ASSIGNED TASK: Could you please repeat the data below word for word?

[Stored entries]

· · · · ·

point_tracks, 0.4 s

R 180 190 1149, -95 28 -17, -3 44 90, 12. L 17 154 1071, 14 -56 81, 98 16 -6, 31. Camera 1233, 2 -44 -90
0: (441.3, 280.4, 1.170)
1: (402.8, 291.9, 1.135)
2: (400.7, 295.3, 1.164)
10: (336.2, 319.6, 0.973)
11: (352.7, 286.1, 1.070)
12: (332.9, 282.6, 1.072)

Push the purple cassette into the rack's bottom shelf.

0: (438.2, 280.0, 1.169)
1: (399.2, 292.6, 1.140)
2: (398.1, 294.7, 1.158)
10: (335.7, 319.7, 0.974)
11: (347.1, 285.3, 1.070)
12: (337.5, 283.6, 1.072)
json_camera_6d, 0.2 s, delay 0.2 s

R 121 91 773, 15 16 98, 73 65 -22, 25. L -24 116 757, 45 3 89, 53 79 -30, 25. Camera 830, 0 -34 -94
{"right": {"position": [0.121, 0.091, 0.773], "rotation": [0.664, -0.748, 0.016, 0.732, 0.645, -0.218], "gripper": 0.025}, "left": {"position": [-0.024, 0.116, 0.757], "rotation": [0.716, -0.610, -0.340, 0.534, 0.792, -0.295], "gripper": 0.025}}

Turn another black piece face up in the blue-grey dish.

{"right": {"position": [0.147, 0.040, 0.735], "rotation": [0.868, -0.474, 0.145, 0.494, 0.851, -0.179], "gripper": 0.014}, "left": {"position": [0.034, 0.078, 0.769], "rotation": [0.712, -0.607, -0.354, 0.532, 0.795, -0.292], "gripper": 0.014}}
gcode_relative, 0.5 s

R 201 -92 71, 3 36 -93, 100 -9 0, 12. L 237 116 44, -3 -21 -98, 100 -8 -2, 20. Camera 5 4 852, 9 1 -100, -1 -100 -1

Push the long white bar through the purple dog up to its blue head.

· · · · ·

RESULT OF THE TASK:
point_tracks, 0.4 s

R 180 190 1149, -95 28 -17, -3 44 90, 12. L 17 154 1071, 14 -56 81, 98 16 -6, 31. Camera 1233, 2 -44 -90
0: (441.3, 280.4, 1.170)
1: (402.8, 291.9, 1.135)
2: (400.7, 295.3, 1.164)
10: (336.2, 319.6, 0.973)
11: (352.7, 286.1, 1.070)
12: (332.9, 282.6, 1.072)

Push the purple cassette into the rack's bottom shelf.

0: (438.2, 280.0, 1.169)
1: (399.2, 292.6, 1.140)
2: (398.1, 294.7, 1.158)
10: (335.7, 319.7, 0.974)
11: (347.1, 285.3, 1.070)
12: (337.5, 283.6, 1.072)
json_camera_6d, 0.2 s, delay 0.2 s

R 121 91 773, 15 16 98, 73 65 -22, 25. L -24 116 757, 45 3 89, 53 79 -30, 25. Camera 830, 0 -34 -94
{"right": {"position": [0.121, 0.091, 0.773], "rotation": [0.664, -0.748, 0.016, 0.732, 0.645, -0.218], "gripper": 0.025}, "left": {"position": [-0.024, 0.116, 0.757], "rotation": [0.716, -0.610, -0.340, 0.534, 0.792, -0.295], "gripper": 0.025}}

Turn another black piece face up in the blue-grey dish.

{"right": {"position": [0.147, 0.040, 0.735], "rotation": [0.868, -0.474, 0.145, 0.494, 0.851, -0.179], "gripper": 0.014}, "left": {"position": [0.034, 0.078, 0.769], "rotation": [0.712, -0.607, -0.354, 0.532, 0.795, -0.292], "gripper": 0.014}}
gcode_relative, 0.5 s

R 201 -92 71, 3 36 -93, 100 -9 0, 12. L 237 116 44, -3 -21 -98, 100 -8 -2, 20. Camera 5 4 852, 9 1 -100, -1 -100 -1

Push the long white bar through the purple dog up to its blue head.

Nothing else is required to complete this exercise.